Dışarda dava süreci devam eden, cezasının onanma ihtimaliyle bekleyen bir anne isen; her gününü “Bu çocuklarımla geçirdiğim belki de son özgür günüm” diye düşünerek yaşarsın.

Eşi tutuklu ve işi elinden alınmış bir kadın isen; dimdik durmaya, güçlü olmaya, çocuklarına ve içerideki eşine sahip çıkmaya, direnmeye var gücünle çabalar ve her şeye rağmen yaşamaya devam edersin.

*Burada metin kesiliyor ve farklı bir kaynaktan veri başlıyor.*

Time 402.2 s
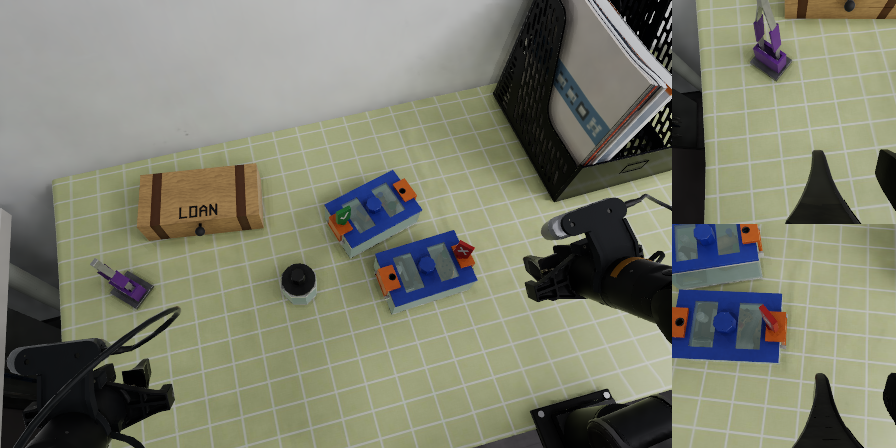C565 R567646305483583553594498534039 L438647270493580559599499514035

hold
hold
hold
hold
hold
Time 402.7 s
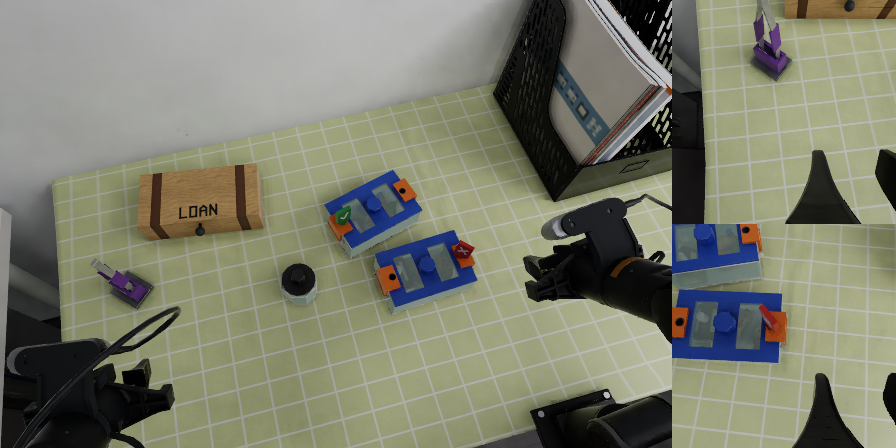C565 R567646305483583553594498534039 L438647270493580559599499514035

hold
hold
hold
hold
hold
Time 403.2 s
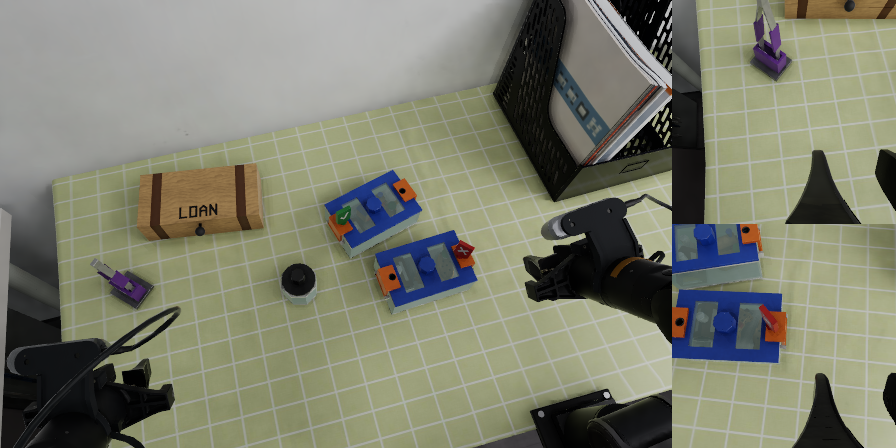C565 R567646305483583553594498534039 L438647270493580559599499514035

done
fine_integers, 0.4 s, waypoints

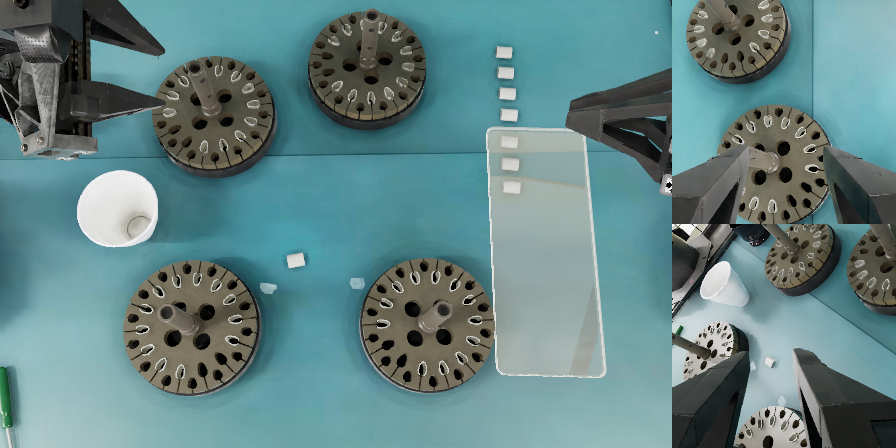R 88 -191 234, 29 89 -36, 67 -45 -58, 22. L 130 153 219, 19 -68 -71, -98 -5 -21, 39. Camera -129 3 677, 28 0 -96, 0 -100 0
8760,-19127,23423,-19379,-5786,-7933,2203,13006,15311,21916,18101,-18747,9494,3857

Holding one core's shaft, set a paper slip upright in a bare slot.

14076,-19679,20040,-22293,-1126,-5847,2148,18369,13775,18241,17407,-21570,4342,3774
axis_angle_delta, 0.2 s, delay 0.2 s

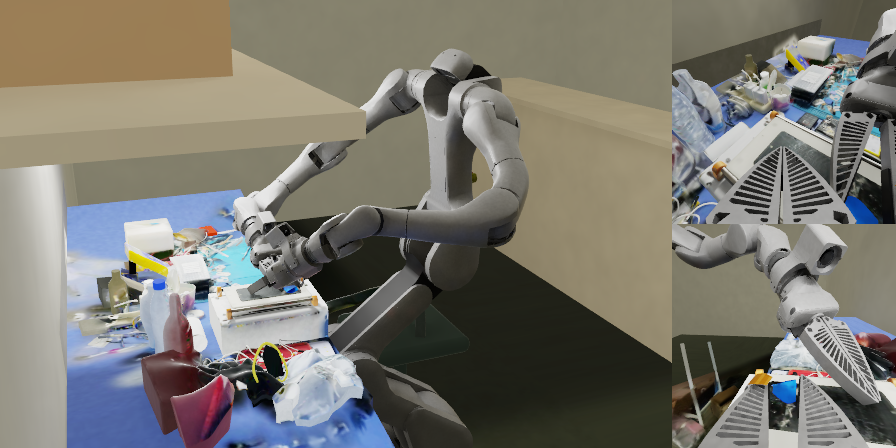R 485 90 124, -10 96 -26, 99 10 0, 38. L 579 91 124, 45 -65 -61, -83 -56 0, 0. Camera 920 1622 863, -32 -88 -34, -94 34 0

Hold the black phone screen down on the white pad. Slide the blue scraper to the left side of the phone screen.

Sadece siyasal sebeplerle cezaevine atılan, masum olduğunu bildiğin evladının dışarda yolunu gözleyen, görüş günlerini bekleyen bir anneysen eğer, her sofrada “Acaba evladım şimdi cezaevinde ne yiyor” diye düşünmekten mutlaka gözlerin dolar. Hele evladını 13,14 yaşında devlete emanet etmiş ama emanetine sahip çıkılmamış bir Harbiyeli annesiysen çocuğunun çalınan hayallerine ayrıca yanarsın…

Hüznün ve kederin annelerin gözyaşlarıyla yoğrulduğu bu topraklarda yeri geldiğinde cennet anaların ayağı altında diyenler yeri geldiğinde anaların cesetlerini sokak ortasında beklettiler. Annelik, ne kadar çocuğun varsa o kadar insan olarak düşünmektir. Anneler ancak çocukları mutlu ve huzurlu olursa anneler gününü kutlayabilir.

Milyonlarca anne; çocuğuna ekmek alamadığı, yavrusunu direnişlerde kaybettiği, sokak ortasında tek kurşunla ya da köprüde boğazı kesilerek öldürüldüğü, panzer altında ezildiği, Pozantıda Ensar’da tecavüze uğradığı, kaybedildiği için.. Okul masraflarını karşılayamadığından çocuğunu okula gönderemediği, çocuklarının sınav kaygısını onlar kadar yaşadığı, çocuklarının geleceğinden korktuğu için… Sadece bu ülkede çocuk büyütebildiği için bile “YILIN ANNESİ” dir.

Bu topraklarda anne olmak demek; acı, keder ve ızdırap demektir.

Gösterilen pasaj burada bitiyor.